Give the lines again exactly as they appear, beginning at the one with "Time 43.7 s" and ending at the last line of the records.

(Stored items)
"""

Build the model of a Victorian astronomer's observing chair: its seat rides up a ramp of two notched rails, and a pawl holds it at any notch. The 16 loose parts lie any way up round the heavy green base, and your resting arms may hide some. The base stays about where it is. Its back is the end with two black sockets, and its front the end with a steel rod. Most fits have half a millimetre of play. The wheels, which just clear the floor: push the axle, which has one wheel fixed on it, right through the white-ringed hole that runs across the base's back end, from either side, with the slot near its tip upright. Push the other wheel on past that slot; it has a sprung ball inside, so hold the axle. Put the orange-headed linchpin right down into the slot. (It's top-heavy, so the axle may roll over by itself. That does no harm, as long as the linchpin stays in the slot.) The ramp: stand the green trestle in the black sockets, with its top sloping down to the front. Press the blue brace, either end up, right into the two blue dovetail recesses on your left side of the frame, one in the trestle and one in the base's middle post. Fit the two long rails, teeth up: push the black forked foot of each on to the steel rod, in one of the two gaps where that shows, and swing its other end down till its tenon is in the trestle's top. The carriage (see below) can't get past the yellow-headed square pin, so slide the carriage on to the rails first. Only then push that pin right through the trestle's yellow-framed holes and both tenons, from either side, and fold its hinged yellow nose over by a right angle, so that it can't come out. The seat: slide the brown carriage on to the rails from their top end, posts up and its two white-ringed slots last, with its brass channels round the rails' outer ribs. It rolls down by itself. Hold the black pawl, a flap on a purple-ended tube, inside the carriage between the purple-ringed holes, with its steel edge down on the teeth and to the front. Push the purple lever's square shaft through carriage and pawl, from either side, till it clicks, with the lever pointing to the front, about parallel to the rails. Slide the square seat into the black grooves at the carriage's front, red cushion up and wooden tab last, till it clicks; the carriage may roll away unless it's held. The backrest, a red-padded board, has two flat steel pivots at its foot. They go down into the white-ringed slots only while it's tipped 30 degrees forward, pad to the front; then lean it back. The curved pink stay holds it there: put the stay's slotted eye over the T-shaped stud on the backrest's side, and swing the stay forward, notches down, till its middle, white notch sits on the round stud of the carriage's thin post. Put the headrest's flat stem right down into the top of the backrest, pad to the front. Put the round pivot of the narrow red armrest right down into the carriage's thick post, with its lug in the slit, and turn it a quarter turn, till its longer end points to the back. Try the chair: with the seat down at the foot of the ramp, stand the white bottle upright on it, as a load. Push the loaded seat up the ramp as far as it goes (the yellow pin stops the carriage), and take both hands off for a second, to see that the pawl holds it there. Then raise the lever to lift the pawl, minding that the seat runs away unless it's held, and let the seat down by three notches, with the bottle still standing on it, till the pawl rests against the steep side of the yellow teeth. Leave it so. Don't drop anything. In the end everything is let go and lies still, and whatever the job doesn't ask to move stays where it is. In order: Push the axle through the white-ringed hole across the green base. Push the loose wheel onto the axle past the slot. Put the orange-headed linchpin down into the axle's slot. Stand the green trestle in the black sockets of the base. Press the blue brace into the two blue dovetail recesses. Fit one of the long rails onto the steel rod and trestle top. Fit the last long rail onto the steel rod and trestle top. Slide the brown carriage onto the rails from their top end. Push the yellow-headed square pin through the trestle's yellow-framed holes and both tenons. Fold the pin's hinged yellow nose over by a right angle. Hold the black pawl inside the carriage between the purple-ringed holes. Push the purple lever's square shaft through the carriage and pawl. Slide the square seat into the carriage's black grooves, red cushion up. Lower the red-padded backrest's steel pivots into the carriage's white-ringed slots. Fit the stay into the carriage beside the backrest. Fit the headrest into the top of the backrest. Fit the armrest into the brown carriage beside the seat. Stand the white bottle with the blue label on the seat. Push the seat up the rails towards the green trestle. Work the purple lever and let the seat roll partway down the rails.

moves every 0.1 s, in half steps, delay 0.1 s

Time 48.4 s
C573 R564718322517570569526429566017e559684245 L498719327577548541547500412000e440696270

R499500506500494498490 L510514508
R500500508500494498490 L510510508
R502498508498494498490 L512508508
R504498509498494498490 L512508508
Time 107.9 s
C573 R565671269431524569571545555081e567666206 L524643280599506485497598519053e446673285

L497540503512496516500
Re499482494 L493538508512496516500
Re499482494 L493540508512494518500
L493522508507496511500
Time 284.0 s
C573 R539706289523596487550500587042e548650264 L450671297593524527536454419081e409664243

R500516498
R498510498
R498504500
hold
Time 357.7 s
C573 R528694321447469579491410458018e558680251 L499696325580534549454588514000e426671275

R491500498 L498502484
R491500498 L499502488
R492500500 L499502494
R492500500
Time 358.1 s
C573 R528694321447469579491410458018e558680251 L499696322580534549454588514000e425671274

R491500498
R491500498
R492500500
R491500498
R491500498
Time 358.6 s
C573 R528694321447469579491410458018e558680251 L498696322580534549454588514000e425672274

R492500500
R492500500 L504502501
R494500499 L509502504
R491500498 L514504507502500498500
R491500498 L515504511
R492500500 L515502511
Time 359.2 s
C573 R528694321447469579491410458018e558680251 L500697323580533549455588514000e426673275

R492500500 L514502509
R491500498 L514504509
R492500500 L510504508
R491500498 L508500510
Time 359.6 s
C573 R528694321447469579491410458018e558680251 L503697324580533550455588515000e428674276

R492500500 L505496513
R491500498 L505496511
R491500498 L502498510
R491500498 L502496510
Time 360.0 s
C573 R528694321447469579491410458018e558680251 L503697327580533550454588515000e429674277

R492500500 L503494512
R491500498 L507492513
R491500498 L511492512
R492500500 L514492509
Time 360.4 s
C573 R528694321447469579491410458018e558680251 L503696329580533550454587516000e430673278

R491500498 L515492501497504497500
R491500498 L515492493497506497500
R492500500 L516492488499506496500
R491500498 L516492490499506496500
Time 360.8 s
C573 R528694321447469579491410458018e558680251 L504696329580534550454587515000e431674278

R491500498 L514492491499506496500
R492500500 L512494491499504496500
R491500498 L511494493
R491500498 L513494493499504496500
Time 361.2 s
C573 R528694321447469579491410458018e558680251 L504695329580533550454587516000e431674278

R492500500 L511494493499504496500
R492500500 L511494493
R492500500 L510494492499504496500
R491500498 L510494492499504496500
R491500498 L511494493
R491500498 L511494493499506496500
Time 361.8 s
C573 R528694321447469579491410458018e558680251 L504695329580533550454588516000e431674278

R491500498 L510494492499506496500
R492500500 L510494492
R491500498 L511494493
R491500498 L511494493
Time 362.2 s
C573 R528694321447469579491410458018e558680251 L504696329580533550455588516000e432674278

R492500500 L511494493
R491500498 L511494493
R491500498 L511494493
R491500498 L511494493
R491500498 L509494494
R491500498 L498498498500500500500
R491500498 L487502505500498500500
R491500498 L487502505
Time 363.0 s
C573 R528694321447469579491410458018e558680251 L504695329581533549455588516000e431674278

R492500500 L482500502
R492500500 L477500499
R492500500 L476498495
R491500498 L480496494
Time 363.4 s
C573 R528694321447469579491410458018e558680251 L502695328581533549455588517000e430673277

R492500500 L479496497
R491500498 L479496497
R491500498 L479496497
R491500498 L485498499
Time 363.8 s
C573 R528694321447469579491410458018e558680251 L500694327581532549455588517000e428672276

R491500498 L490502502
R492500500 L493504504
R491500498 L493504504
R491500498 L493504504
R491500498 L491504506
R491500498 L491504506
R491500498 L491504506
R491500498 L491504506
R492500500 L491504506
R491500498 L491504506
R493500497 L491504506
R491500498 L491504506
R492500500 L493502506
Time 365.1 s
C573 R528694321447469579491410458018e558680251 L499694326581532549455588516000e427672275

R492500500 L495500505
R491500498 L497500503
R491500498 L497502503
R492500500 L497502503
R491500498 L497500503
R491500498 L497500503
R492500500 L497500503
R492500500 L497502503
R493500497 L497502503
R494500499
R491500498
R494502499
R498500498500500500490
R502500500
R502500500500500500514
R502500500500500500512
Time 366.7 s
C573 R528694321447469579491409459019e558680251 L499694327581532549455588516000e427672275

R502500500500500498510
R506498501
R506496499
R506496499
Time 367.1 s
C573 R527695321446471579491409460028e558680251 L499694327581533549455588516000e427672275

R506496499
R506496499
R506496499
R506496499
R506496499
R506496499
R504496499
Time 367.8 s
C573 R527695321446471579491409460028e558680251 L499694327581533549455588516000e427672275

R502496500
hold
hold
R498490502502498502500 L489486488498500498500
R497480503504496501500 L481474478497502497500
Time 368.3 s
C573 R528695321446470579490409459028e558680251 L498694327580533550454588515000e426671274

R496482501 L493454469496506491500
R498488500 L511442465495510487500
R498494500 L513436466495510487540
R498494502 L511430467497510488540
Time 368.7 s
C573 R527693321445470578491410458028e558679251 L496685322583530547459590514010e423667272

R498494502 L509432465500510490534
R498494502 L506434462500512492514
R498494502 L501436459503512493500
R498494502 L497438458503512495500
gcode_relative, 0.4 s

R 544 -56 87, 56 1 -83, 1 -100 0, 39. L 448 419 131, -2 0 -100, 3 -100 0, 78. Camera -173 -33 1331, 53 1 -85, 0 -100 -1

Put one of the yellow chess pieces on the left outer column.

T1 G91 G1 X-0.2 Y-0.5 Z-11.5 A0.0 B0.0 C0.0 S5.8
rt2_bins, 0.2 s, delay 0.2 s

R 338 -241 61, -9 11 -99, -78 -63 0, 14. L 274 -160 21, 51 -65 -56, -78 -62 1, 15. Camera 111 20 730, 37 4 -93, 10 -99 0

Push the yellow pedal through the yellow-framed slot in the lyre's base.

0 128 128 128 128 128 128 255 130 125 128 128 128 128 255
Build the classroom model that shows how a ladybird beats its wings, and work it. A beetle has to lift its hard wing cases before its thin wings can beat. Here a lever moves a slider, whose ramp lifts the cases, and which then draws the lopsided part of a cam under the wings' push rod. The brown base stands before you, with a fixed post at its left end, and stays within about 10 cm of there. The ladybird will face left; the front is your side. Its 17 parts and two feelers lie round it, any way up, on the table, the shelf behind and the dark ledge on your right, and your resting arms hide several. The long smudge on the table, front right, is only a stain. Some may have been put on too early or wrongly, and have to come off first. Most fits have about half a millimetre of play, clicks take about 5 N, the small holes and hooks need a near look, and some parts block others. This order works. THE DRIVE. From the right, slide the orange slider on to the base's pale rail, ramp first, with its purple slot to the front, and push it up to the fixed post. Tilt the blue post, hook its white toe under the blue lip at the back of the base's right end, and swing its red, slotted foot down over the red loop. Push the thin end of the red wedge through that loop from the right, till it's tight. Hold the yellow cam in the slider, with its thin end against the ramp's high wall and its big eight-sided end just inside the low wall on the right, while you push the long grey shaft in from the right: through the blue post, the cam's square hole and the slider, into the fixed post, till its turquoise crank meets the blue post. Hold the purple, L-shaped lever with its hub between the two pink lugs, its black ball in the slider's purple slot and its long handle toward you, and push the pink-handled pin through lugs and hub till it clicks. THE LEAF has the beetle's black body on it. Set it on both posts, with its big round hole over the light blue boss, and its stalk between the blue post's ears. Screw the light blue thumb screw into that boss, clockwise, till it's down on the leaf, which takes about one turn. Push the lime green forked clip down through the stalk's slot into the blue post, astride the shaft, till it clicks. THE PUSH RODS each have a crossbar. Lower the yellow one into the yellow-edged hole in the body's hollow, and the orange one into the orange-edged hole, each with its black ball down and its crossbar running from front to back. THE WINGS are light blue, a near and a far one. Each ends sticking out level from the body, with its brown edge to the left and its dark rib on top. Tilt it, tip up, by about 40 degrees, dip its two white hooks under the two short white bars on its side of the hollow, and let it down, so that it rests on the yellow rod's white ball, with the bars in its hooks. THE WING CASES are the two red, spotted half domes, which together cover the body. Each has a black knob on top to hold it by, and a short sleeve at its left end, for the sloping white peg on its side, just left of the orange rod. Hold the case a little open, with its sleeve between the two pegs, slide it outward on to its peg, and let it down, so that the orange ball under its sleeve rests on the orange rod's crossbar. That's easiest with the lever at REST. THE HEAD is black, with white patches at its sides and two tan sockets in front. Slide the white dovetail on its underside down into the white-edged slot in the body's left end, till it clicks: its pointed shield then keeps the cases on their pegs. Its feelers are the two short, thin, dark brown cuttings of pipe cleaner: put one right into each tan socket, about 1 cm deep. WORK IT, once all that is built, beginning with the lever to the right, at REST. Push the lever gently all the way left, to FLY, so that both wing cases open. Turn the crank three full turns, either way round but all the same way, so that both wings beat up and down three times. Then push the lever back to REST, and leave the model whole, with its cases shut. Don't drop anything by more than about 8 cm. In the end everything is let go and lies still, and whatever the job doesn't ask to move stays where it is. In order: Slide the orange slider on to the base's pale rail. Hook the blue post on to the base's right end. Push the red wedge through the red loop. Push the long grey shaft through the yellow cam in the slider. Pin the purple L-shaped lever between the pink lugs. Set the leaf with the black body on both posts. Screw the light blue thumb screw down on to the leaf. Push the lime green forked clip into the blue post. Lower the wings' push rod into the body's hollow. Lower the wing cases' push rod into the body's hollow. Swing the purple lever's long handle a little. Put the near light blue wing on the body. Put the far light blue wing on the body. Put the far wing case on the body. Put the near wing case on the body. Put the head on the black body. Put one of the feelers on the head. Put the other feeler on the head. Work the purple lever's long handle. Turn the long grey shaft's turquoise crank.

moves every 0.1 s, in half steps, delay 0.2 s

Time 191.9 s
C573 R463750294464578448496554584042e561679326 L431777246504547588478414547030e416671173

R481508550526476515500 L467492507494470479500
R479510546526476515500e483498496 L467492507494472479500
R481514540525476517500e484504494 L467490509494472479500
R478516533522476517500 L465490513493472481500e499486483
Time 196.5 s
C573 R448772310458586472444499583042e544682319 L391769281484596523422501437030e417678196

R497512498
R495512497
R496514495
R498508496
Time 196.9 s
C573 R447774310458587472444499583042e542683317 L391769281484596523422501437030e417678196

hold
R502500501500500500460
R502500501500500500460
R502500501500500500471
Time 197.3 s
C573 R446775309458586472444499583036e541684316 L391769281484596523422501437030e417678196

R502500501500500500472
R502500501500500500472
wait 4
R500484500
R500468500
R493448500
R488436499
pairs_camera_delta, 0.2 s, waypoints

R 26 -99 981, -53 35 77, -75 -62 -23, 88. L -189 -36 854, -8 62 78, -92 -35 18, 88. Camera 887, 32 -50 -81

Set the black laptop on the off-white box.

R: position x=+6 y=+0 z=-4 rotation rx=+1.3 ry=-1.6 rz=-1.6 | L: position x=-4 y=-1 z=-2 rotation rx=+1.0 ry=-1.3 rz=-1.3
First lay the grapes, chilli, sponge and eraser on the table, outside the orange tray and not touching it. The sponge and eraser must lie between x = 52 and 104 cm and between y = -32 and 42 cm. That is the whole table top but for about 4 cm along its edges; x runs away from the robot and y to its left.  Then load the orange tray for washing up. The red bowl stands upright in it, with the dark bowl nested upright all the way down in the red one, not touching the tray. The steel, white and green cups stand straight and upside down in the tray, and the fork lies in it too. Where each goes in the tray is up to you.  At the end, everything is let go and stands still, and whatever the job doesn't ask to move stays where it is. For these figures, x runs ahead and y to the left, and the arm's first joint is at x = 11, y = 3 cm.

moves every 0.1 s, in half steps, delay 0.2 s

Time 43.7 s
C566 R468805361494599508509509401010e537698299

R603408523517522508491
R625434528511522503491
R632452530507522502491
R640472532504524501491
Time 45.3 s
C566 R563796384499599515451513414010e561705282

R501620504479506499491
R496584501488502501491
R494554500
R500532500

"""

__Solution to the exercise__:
Time 43.7 s
C566 R468805361494599508509509401010e537698299

R603408523517522508491
R625434528511522503491
R632452530507522502491
R640472532504524501491
Time 45.3 s
C566 R563796384499599515451513414010e561705282

R501620504479506499491
R496584501488502501491
R494554500
R500532500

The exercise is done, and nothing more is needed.